Дуглас за все это время не шелохнулся.
Цикады трещали изо всех сил, от этого треска звенело в ушах.
В полдень у веранды остановилась машина доктора; он
примчался так быстро, будто солнце гналось за ним по пятам, готовое обрушиться
на него всей своей тяжестью. Глаза у доктора были усталые; тяжело дыша, он отдал
свой саквояж Тому.
В час дня доктор, качая головой, вышел из дому. Том с
матерью остались за дверью, а доктор, обернувшись, опять и опять повторял им
негромко через москитную сетку, что он не знает, право, не знает… Потом надел
панаму, поглядел, как лучи солнца терзают и жгут листву деревьев, чуть
помедлил, точно готовясь кинуться в первый круг ада, и побежал к своей машине.
Из выхлопного отверстия вырвалось облако сизого дыма и еще добрых пять минут
дрожало в воздухе, когда он уехал.
Том взял в кухне ломик, разбил на маленькие кусочки целый
фунт льда и отнес наверх. Мать сидела на краю кровати, в комнате слышно было
только прерывистое дыханье Дугласа — он вдыхал пар и выдыхал огонь. Лед
завернули в носовые платки и положили Дугласу на лоб и вдоль тела. Задернули
занавески, и комната сразу стала похожа на пещеру. Том с матерью сидели возле
Дугласа до двух часов и все время приносили ему свежий лед. Потом опять
пощупали его лоб — он был горячий, как лампа, которая горела всю ночь напролет.
Тронешь — и невольно глядишь себе на пальцы: кажется, будто сжег их до самой
кости.
Мать открыла было рот, хотела что-то сказать, но тут цикады
затрещали так громко, что с потолка стала сыпаться известка.
Окутанный непроглядным багровым сумраком, Дуглас лежал и
слушал, как глухо ухает его сердце и как медленно, толчками движется густая
кровь в руках и ногах.
Губы тяжелые, неповоротливые.
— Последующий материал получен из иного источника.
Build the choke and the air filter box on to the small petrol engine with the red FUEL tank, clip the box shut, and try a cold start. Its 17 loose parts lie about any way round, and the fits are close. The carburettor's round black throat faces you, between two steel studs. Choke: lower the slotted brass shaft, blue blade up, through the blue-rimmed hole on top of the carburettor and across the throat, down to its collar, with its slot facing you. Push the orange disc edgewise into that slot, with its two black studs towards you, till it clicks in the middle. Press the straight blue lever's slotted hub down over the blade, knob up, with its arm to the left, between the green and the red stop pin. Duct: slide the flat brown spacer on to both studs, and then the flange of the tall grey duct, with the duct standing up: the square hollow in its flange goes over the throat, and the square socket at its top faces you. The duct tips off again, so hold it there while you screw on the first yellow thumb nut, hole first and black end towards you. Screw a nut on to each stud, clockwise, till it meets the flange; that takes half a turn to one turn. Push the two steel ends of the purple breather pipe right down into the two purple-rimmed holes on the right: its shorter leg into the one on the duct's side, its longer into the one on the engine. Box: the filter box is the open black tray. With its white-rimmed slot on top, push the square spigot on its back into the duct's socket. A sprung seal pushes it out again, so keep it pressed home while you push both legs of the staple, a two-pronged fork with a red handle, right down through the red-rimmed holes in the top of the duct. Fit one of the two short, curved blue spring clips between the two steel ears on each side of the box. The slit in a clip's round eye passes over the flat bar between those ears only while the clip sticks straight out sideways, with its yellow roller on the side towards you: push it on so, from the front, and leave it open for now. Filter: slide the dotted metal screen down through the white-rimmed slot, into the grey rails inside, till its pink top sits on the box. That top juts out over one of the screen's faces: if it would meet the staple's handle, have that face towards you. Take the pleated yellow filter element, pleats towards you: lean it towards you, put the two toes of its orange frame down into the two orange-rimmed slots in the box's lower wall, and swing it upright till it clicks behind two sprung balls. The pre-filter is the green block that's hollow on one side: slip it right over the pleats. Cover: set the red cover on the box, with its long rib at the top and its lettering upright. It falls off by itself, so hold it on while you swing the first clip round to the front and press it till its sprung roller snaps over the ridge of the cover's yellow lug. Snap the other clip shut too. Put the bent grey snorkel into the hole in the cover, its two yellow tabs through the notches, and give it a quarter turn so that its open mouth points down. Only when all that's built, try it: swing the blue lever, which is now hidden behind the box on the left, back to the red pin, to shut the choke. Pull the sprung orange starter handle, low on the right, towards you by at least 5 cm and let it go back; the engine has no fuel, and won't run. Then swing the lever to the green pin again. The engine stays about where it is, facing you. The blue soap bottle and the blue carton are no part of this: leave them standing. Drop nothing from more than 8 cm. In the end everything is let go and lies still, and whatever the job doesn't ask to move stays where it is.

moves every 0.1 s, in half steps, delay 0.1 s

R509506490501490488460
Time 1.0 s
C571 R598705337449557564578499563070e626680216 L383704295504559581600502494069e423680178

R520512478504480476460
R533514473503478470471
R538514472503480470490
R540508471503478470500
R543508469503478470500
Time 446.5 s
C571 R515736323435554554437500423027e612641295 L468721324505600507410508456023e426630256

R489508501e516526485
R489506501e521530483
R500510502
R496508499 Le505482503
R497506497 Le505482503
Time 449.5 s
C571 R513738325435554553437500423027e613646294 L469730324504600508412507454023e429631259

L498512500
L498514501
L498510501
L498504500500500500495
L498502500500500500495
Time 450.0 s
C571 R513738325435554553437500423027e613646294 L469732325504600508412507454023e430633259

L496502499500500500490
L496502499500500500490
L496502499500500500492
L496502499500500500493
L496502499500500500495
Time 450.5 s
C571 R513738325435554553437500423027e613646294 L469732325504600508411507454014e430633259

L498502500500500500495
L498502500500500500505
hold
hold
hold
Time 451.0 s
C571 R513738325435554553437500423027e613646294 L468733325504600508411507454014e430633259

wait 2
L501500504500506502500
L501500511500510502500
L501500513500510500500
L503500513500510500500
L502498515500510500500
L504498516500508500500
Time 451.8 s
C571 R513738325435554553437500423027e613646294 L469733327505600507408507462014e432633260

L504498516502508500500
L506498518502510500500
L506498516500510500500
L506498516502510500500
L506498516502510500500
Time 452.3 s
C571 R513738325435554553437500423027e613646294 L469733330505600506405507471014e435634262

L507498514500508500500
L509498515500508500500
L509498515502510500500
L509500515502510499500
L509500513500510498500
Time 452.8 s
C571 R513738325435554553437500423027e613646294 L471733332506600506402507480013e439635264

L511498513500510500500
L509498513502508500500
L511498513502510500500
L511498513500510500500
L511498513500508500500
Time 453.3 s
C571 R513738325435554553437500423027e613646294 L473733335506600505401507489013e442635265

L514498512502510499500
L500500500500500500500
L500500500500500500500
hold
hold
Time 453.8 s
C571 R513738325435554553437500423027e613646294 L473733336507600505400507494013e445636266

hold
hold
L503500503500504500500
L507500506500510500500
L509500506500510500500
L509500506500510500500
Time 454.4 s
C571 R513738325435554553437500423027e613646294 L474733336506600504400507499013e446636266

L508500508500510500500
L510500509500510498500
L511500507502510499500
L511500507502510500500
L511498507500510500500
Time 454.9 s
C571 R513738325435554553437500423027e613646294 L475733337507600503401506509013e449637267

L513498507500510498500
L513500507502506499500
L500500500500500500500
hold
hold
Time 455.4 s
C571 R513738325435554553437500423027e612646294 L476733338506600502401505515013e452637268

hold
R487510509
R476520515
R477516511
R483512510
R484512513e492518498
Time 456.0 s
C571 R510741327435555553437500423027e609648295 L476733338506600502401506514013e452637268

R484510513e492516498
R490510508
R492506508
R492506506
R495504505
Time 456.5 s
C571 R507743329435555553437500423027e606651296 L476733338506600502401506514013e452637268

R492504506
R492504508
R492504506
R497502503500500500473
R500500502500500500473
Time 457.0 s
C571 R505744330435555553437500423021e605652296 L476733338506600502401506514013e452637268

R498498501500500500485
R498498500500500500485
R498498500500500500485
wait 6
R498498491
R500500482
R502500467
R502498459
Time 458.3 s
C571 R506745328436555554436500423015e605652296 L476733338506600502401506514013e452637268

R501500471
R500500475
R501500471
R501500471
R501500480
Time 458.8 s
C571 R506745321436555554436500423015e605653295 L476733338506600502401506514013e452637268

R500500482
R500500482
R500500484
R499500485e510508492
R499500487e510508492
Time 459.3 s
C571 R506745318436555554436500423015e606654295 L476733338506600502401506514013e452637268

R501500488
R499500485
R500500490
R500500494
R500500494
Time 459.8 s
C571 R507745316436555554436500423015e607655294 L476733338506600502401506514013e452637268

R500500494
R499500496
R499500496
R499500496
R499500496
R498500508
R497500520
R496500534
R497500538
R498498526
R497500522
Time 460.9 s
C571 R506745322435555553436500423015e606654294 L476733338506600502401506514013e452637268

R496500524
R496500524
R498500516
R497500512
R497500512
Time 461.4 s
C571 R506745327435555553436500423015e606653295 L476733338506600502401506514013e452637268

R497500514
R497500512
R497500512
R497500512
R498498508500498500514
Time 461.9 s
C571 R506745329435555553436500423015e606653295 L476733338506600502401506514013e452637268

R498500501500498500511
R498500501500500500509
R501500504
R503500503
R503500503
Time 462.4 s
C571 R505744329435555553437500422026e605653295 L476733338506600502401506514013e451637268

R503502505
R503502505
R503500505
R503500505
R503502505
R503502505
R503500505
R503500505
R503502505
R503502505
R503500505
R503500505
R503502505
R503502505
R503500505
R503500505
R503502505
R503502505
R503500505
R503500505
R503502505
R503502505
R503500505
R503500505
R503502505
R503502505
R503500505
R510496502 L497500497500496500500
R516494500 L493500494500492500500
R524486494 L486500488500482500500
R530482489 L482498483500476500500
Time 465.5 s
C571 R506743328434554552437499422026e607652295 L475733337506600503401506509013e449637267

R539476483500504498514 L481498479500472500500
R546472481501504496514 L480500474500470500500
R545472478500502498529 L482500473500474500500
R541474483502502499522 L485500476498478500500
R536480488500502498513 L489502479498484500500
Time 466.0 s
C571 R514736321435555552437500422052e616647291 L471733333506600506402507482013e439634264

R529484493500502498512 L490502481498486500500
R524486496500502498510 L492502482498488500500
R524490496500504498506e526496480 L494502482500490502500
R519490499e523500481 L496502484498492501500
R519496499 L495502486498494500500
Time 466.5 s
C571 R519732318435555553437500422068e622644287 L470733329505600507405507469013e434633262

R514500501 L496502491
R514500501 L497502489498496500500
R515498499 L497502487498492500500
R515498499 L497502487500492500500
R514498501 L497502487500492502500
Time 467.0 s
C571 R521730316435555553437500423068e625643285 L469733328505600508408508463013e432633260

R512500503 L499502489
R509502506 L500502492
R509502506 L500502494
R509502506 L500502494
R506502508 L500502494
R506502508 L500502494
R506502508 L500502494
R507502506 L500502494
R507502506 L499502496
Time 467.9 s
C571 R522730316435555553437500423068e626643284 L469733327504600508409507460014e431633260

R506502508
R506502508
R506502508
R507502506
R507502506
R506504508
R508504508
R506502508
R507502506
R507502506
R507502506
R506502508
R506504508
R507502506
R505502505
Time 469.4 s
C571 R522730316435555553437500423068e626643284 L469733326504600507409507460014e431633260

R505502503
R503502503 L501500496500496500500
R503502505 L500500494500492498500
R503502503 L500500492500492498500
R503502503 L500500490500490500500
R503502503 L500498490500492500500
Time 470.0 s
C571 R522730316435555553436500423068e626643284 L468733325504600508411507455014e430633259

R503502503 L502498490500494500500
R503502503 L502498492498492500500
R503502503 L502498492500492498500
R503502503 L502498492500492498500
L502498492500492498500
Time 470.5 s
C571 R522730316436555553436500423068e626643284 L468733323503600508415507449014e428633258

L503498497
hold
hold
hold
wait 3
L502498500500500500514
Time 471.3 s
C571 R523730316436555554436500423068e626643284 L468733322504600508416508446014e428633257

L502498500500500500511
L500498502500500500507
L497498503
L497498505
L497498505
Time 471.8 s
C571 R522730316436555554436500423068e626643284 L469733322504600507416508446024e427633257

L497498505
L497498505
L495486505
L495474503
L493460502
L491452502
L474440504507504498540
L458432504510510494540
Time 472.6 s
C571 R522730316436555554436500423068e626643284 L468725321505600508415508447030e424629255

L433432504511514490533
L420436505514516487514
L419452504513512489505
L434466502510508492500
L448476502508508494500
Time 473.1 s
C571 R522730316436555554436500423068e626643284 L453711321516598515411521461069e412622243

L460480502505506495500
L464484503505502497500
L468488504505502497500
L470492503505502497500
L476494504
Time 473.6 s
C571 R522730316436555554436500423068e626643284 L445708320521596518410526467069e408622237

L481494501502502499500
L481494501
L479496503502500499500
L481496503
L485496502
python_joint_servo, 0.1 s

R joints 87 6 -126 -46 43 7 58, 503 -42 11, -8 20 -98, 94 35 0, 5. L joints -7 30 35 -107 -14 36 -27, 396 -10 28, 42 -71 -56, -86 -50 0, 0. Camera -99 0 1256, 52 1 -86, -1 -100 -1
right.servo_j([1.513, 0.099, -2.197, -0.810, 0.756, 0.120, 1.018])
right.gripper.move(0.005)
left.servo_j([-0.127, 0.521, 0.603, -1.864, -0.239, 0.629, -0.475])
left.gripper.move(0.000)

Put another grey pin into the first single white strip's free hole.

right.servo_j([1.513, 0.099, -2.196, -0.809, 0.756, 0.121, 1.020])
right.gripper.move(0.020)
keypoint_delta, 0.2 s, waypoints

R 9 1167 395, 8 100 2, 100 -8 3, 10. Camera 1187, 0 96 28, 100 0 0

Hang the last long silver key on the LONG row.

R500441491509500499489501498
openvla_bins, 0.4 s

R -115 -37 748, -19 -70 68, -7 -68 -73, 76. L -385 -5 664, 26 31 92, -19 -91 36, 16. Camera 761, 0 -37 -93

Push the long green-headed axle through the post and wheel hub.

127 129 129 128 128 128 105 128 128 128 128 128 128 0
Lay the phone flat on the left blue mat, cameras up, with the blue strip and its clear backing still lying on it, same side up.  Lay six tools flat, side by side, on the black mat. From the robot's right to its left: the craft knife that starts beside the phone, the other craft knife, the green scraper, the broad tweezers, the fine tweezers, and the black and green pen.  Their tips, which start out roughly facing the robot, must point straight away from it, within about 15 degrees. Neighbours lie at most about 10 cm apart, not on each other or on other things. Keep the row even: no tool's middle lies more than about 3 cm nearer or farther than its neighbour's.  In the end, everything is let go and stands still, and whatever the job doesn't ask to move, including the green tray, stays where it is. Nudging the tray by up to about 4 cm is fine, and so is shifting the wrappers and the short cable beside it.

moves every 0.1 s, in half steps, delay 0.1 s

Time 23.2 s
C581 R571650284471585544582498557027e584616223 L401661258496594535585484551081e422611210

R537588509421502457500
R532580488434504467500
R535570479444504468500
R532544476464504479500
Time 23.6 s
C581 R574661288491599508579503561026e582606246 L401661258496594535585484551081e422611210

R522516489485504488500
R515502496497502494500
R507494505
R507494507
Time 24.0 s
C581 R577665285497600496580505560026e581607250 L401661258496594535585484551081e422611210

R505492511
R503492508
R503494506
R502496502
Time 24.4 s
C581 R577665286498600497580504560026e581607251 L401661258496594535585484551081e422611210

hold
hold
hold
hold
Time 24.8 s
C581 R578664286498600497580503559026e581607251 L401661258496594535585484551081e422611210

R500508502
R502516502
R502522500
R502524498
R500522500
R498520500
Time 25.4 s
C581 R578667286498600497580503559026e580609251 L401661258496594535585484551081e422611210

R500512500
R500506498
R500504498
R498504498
И мысли тоже тяжелые и
медлительные, падают неторопливо и редко одна за другой, точно песчинки в
разленившихся песочных часах. Кап…
По блестящему стальному полукругу рельсов из-за поворота
вылетел трамвай, вскинулась и опала радуга шипящих искр, назойливый звонок
звякал десять тысяч раз кряду и совсем смешался со стрекотом цикад. Мистер
Тридден помахал рукой. Трамвай затрещал, как пулемет, умчался за угол и исчез.
Мистер Тридден… Кап. Упала песчинка. Кап…
— Чух-чух-чух! Ду-у-у-у!
Высоко на крыше мальчишка изображал паровоз, дергал
невидимую веревку гудка и вдруг замер, превратился в статую. «Джон Хаф! Эй ты,
Джон Хаф! Я тебя ненавижу! Джон, ведь мы друзья. Нет, не ненавижу, нет!»
Джон падает в бесконечную вязовую аллею, как в бездонный
летний колодец, и становится все меньше, меньше.
Кап. Джон Хаф. Кап. Падает песчинка. Кап. Джон…
Дуглас повернул голову — как болит затылок, как больно
расплющивается о белую, белую, мучительно белую подушку.